Last year I started spinning and dyeing wool, and I’ve been jonesing for some sheep. They’re just so darn cute, and there are quite a few Alaska-hardy breeds that local folks keep successfully. And of course, the dog needs something to do. However, I got some pushback from the other human member of the household, due to what I believe is not a completely irrational fear that a few sheep will become many sheep and they will eat us out of house and home. I would rather make room for the overflow in the house than slaughter my squishy walking love ottomans.

But you know what also can produce fiber, and I don’t have an unreasonable emotional attachment to (yet), goats! Ever since we started buying goat milk from a local producer here in town, and making all the goodies that come along with it (yogurt, cheese), we’ve been idly thinking about adding a few milk goats to our little farmstead. Many folks keep goats around here, and certain breeds seem to stand out in popularity like the Nigerian Dwarf, Nubian and Alpine (all good milk-producers). Boers are popular for meat. A handful of folks keep Angora goats, which are known for their luxurious fiber. Every once in a while I see a cross between a Nigerian Dwarf and Angora – a “Nigora” – and my heart skips a beat. A milk and fiber producer in one adorable package?! Sold.

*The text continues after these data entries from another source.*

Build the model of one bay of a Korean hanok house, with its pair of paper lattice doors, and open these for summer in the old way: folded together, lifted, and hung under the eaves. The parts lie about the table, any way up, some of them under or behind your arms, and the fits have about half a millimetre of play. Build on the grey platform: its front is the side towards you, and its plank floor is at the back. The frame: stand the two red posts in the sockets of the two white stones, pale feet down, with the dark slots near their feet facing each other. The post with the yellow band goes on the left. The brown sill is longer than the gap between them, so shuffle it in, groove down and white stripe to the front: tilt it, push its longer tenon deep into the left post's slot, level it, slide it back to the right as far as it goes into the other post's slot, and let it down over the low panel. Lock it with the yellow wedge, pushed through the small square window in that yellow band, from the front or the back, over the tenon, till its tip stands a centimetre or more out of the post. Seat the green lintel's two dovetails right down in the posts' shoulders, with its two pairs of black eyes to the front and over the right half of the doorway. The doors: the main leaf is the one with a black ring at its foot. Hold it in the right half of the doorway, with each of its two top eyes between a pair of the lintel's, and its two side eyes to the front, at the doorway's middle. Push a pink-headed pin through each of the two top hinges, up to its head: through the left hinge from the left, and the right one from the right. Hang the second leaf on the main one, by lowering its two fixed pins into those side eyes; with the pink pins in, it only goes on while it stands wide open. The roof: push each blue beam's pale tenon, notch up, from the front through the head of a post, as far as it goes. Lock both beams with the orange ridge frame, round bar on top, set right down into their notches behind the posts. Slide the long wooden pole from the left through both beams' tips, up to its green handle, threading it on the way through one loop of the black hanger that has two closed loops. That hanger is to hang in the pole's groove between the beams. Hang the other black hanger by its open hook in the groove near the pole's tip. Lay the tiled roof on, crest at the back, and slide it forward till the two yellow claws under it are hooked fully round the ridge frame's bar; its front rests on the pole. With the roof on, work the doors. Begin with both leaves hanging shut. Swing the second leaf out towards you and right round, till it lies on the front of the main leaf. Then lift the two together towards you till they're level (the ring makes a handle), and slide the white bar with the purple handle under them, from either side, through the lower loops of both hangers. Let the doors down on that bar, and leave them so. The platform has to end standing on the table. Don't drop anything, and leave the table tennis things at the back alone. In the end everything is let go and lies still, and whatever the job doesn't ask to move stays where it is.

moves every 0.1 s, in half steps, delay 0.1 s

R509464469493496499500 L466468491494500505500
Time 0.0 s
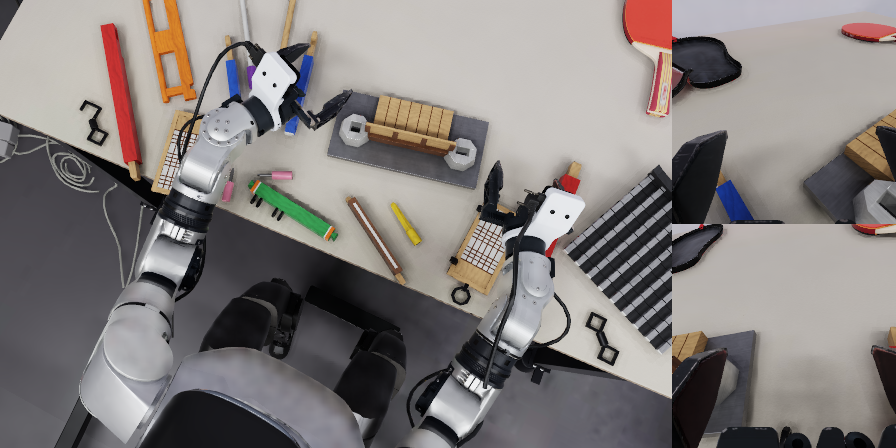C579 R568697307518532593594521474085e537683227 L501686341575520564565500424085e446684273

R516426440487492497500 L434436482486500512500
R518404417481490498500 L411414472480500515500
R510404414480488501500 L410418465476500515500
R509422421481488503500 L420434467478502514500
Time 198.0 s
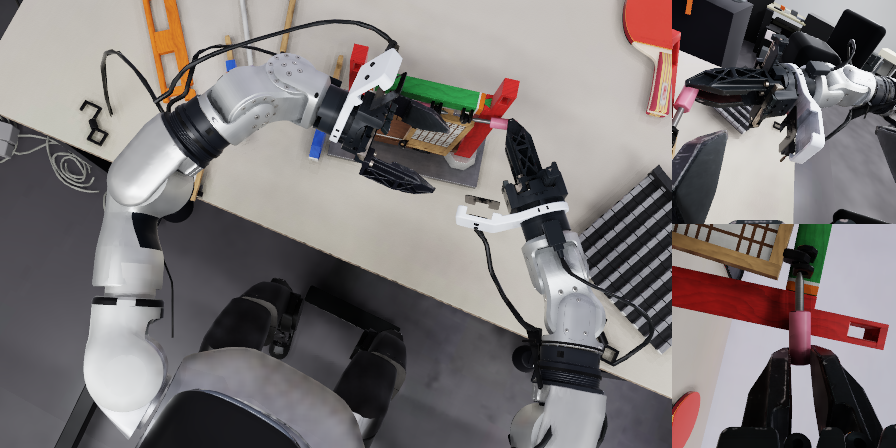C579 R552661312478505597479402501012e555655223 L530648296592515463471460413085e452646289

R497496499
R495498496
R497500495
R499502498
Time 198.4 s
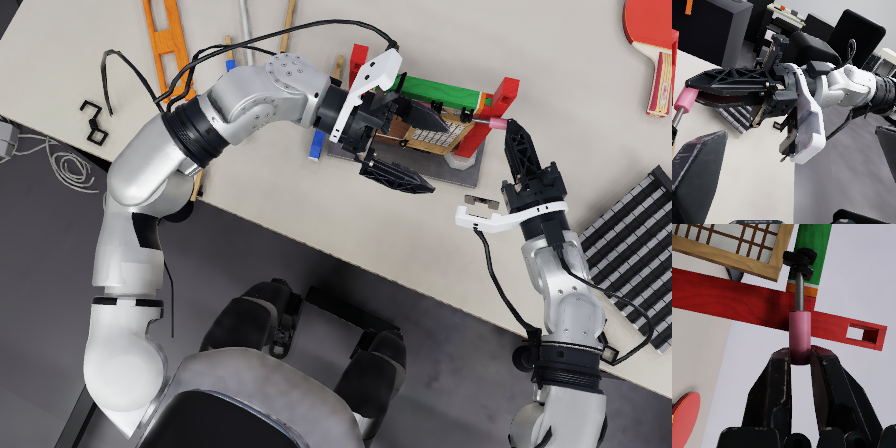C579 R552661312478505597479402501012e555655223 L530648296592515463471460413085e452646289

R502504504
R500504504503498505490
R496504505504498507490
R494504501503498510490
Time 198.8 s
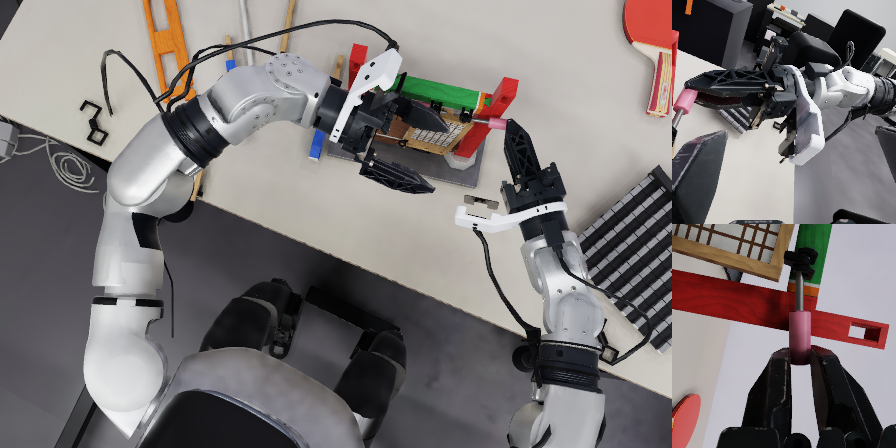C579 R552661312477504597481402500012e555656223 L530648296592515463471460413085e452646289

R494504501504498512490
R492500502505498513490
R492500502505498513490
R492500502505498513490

But how would the goats fit into a permaculture design? It would be nice to feed the animals with plants that grow on the property, because feeding livestock in Alaska ain’t cheap. They are also spectacular land clearers. When I lived in Santa Barbara, California, there was a company that would take their herd of 20 or so goats out to highway medians, parks, anywhere they were needed, and set them loose in mobile electric fencing. The goats got fed and the grass got mowed, with minimal fossil fuel use. I am planning to maintain a large cleared area on the property to be used as a dog Agility yard, frisbee-playing space, and trailer backing up zone, and could use a natural lawn mower. While they eat, they turn the soil (with hooves) and fertilize it (with poos).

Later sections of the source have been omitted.